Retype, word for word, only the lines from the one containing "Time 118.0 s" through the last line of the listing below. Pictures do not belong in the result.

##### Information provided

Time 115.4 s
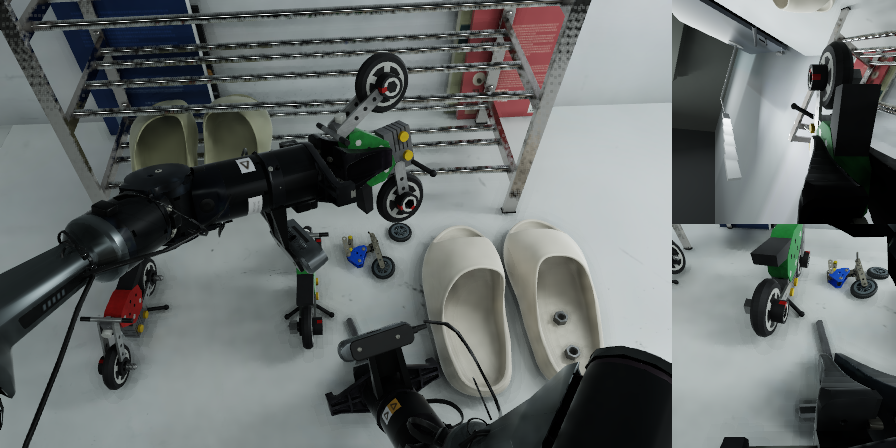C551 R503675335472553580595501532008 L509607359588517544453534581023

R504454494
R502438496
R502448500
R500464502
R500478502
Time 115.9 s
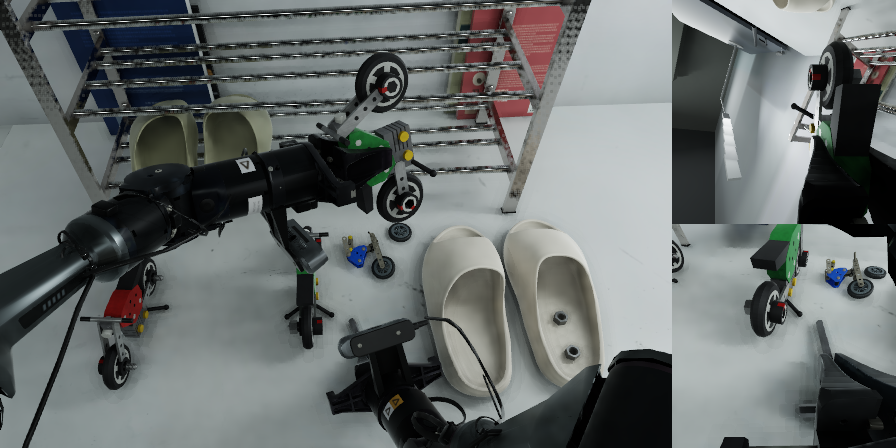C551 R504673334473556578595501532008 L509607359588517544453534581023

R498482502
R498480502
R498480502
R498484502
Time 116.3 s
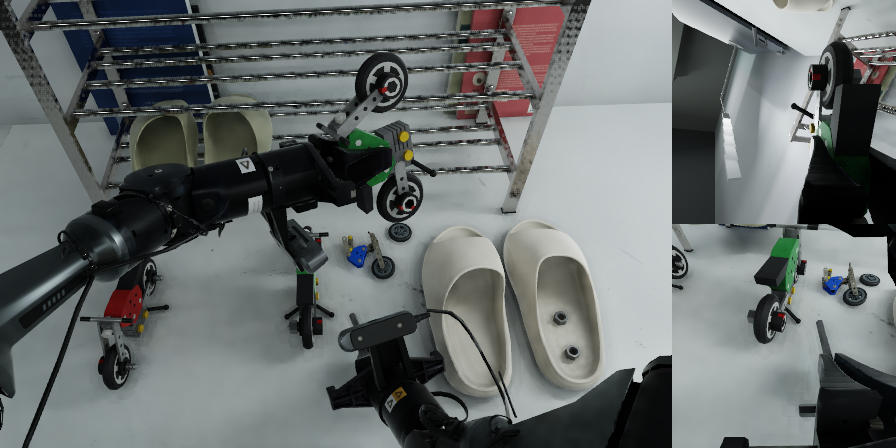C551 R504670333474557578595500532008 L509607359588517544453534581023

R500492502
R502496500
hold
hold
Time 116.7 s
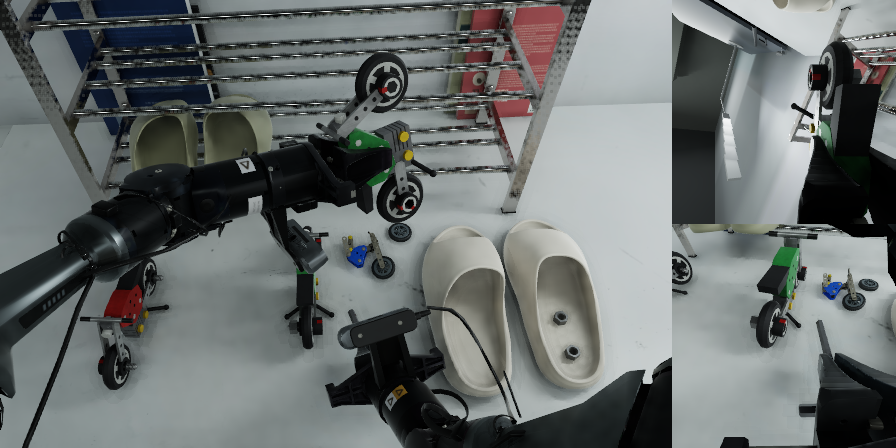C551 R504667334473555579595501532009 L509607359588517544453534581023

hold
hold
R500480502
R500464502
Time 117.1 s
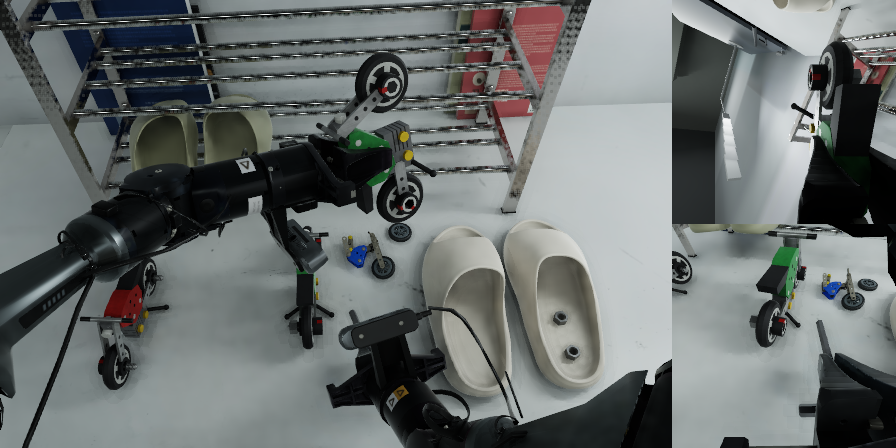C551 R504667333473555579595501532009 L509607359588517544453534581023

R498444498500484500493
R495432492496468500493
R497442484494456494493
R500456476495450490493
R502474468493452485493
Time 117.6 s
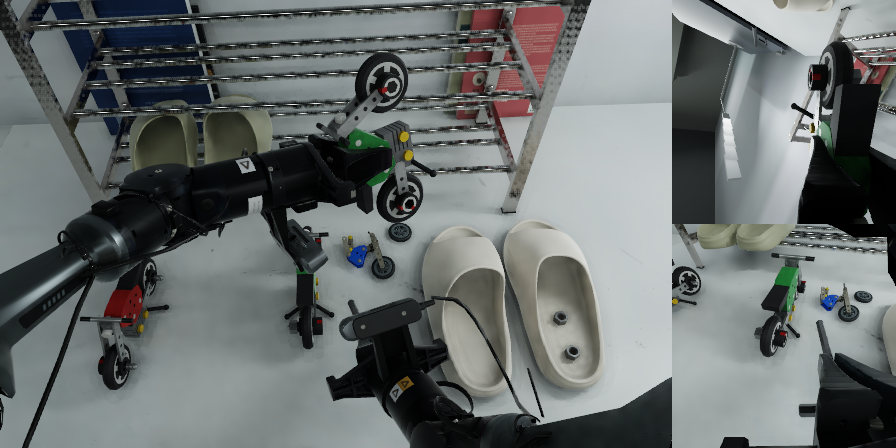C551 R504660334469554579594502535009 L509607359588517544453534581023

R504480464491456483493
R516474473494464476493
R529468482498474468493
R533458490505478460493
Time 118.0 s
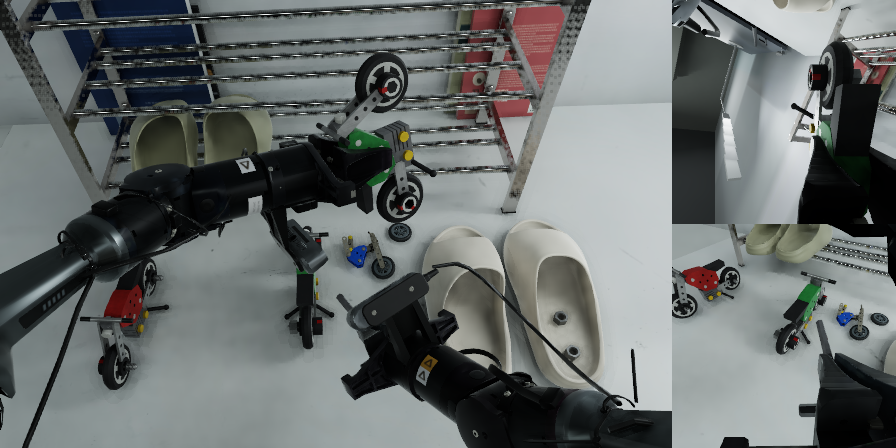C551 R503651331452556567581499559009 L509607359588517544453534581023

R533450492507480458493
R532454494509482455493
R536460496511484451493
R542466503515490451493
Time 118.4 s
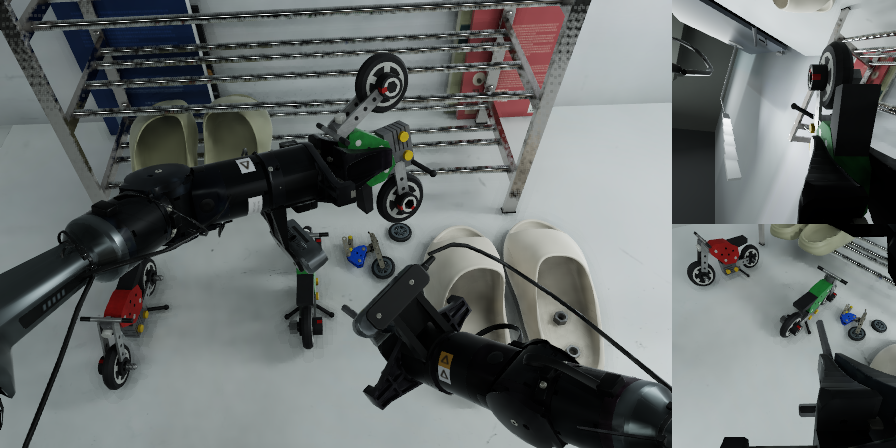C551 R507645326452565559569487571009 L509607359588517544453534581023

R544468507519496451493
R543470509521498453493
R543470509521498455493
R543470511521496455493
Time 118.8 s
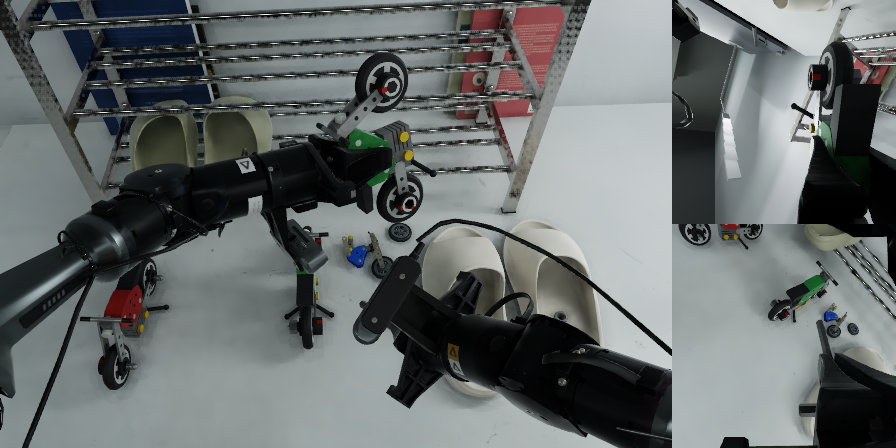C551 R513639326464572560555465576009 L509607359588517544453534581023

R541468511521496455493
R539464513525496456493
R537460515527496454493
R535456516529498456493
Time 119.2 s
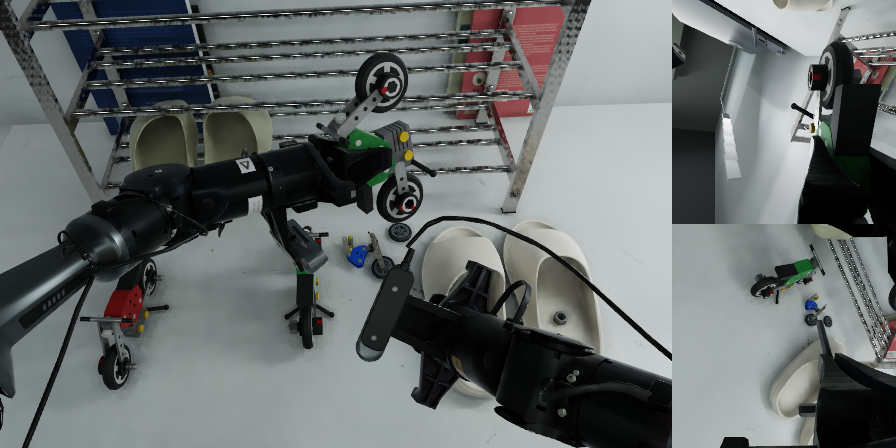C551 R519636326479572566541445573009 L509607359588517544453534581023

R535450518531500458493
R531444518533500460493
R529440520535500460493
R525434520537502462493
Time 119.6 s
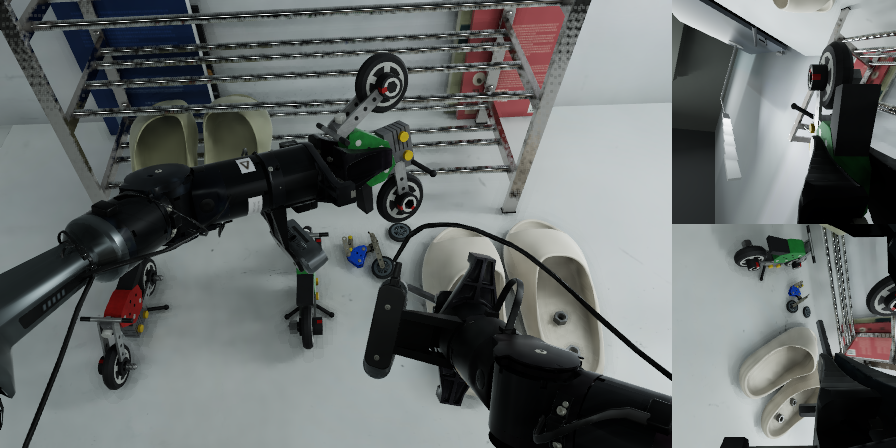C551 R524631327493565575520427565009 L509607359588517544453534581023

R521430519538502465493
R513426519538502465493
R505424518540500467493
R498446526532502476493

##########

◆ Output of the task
Time 118.0 s
C551 R503651331452556567581499559009 L509607359588517544453534581023

R533450492507480458493
R532454494509482455493
R536460496511484451493
R542466503515490451493
Time 118.4 s
C551 R507645326452565559569487571009 L509607359588517544453534581023

R544468507519496451493
R543470509521498453493
R543470509521498455493
R543470511521496455493
Time 118.8 s
C551 R513639326464572560555465576009 L509607359588517544453534581023

R541468511521496455493
R539464513525496456493
R537460515527496454493
R535456516529498456493
Time 119.2 s
C551 R519636326479572566541445573009 L509607359588517544453534581023

R535450518531500458493
R531444518533500460493
R529440520535500460493
R525434520537502462493
Time 119.6 s
C551 R524631327493565575520427565009 L509607359588517544453534581023

R521430519538502465493
R513426519538502465493
R505424518540500467493
R498446526532502476493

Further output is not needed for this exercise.